Kata Kunci: Pengadaan barang/jasa; Perpres 54/2010; pejabat pengadaan; Implementasi dan
Kompetensi
ABSTRACT
The importance of the competency for thr government officer of goods/sevices
procurements in the Bangkalan Regency to perform the procurement procedures in the Perpres
54/ 2010. The purpose of this research is to discuss the implementation of the Perpres 54/2010
and compatibility of its procurement government officers competency according to Perpres 54/
2010. The informant used was the procurement government officer in the Bangkalan Regency.
The data collection method was direct interview with the informants and the analysys method
was phenomenology.

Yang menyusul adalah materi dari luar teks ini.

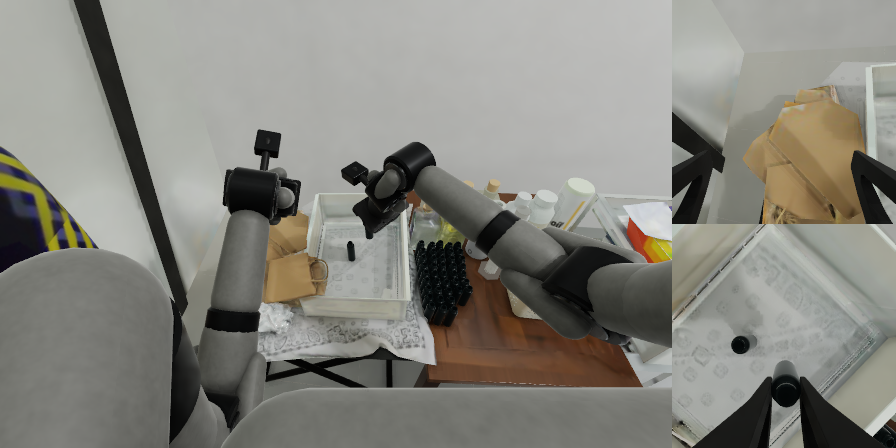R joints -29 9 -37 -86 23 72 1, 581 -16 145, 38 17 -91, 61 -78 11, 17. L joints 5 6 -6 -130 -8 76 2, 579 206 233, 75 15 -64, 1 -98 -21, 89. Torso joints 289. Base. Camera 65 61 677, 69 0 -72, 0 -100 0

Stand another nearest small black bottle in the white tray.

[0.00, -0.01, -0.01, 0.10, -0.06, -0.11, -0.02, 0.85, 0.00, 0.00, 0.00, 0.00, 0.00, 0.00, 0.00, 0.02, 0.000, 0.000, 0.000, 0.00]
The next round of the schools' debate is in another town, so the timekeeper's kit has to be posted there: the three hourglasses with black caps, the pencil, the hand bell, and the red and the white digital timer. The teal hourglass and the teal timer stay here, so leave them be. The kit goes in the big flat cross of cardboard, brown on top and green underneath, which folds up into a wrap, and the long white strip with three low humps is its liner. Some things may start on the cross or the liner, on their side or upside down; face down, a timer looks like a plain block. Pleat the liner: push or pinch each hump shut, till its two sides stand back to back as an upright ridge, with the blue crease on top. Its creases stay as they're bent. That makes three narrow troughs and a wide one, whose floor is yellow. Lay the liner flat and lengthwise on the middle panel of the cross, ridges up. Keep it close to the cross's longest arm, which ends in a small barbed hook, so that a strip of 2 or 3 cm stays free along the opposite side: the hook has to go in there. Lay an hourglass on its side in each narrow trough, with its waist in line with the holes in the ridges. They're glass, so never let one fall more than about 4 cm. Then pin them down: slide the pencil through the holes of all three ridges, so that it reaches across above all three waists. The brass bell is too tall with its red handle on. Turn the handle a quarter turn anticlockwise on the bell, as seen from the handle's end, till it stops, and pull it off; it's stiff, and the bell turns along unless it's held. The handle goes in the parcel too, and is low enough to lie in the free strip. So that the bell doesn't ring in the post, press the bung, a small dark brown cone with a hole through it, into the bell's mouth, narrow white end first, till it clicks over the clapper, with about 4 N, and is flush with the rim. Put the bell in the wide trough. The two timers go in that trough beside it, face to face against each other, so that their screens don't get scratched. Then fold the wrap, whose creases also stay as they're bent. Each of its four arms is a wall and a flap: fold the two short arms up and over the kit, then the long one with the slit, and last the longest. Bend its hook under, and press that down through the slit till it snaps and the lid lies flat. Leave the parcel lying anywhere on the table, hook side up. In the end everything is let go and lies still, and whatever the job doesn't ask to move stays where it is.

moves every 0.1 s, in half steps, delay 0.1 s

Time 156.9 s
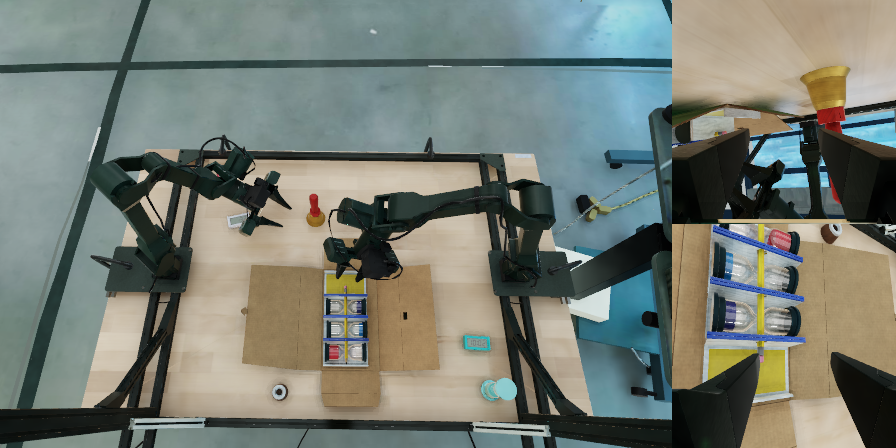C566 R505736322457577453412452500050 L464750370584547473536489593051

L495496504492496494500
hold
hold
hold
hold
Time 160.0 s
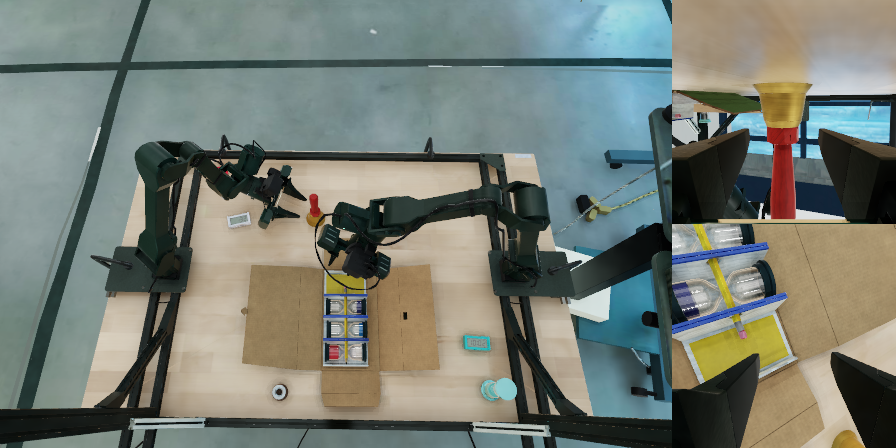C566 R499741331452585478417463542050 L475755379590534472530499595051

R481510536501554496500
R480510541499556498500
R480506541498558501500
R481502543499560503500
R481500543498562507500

The result of the discussion showed that the implementation of Perpres
54/2010 is still not fully implemented. Moreover, the level of the procurement government
officers are still in the low level which is shown by the pointment of procurement government
officers by the Mayor without considering their qualification and the realisation of the
procurement in the Regency of Bangkalan both goods and services which are still
disappointing.
Keyword: Procurement; Perpres 54/2010, Procurement Government Officers; Implementation;
and Competency
1. PENDAHULUAN
Pengadaan merupakan fungsi yang sangat penting dalam sebuah organisasi. Baik
dilihat dari besaran porsi anggaran atau dari banyaknya kasus pengadaan yang terjadi. Akibat
dari pengadaan yang tidak diatur dengan baik, maka bermunculan banyak kasus di bidang
pengadaan. Mengetahui dan Mengingat alokasi dana yang cukup besar untuk pengadaan
barang/ jasa, maka sudah sepantasnya hasil yang didapat juga harus maksimal, namun
kenyataan di lapangan menunjukkan hasil pengadaan barang/jasa pemerintah Kabupaten
Bangkalan tidak sesuai dengan harapan, hal ini dapat dilihat dari 1) hasil temuan BPK tahun
2004, 2008 dan 2009 atas ketidaksesuaian pengadaan barang/jasa 2) realisasi aggaran untuk
pengadaan barang/jasa yang tidak relevan 3) hasil observasi peneliti terhadap beberapa sarana
dan prasarana umum terhadap pengadaan barang/jasa pemerintah Kabupaten Bangkalan.
Selain itu, karena adanya fenomena bahwa kompetensi yang dimiliki oleh pejabat pengadaan
tidak sesuai dengan kompetensi kerja yang dipersyaratkan dalam perpres 54.
Melihat fenomena yang terjadi seperti dijelaskan diatas yang juga merupakan kondisi
real lapangan memberikan gambaran kepada kita semua betapa rapuhnya pengadaan
barang/jasa dipemerintahan kususnya barang/jasa untuk fasilitas umum terutama sarana
infrastruktur jalan dan konstruksi bangunan yang dalam hal ini dianggarkan dana cukup besar.
Untuk itu dibutuhkan kompetensi khusus dalam hal pengadaan barang/jasa. Pengertian
kompetensi menurut SK3-PBJ (Standart Kompetensi Kerja Khusus Pengadaan Barang/Jasa
Pemerintah) dalam LKPP RI No.3 Tahun 2011 adalah uraian kemampuan yang mencakup
pengetahuan, keterampilan, dan sikap kerja minimal yang harus dimiliki seorang ahli
pengadaan barang/jasa yang ditetapkan oleh Deputi Bidang Pengembangan dan Pembinaan
Sumber Daya Manusia Lembaga Kebijakan Pengadaan barang/Jasa pemerintah.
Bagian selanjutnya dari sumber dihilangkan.